51Pour éviter l’écueil, nous devons réfléchir aux moyens de dépasser la binarité dans la formalisation des objets de la recherche sur le Genre. Desserrer l’étau ce peut être aussi introduire de la pluralité. Ainsi, l’enquête sur la bbc (Cullity et Younger, 2009) ne se contente t’elle pas de mesurer l’identité homme femme ; elle ajoute une troisième catégorie (ce que l’on ne peut pas affecter à un sexe, comme un témoignage anonyme par exemple), mais aussi déplie l’univers du vivant en rajoutant la catégorie animale. Certes c’est pour déplorer que le nombre de sujets consacrés aux animaux soit supérieur à celui de ceux qui porte sur les femmes – on est au Royaume-Uni –, mais c’est néanmoins une piste pour penser l’homme pas seulement dans sa différence avec la femme, mais aussi dans d’autres dimensions.

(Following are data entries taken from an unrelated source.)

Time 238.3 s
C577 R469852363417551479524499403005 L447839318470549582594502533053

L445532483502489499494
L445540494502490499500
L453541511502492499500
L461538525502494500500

52Introduire de la pluralité, c’est enfin user du concept de Genre dans tout son potentiel déconstructiviste et sans le restreindre à une interrogation sur les hommes et les femmes : le masculin et le féminin se jouant de la binarité biologique, il s’agirait de « queeriser » l’approche en partant des « performances » de Genre plutôt qu’en présupposant une identité de Genre (Butler 2005).
53En participant à une telle enquête et par cet article, notre objectif n’est pas (ou pas exclusivement) de faire en sorte que pour tout jardinier une jardinière soit interrogée ou que le statut marital ou paternel des plombiers soit évoqué aussi souvent que celui des plombières ; il s’agissait aussi et surtout de revenir sur ce que pourrait être un monde médiatique moins bipolaire, de réfléchir à des grilles de lecture et à des méthodes d’analyse qui ne supposeraient pas une partition aussi contrainte du monde : s’il y a des femmes, il y a également des hommes, mais aussi des neutres, des êtres qui ne sont pas définis par leur sexe, des êtres dont le sexe est ambigu, dont le Genre est hors sujet ou n’a pas lieu d’être mobilisé. En attendant que le silence dans l’ordre du discours marque la promesse de l’accomplissement de l’égalité des sexes.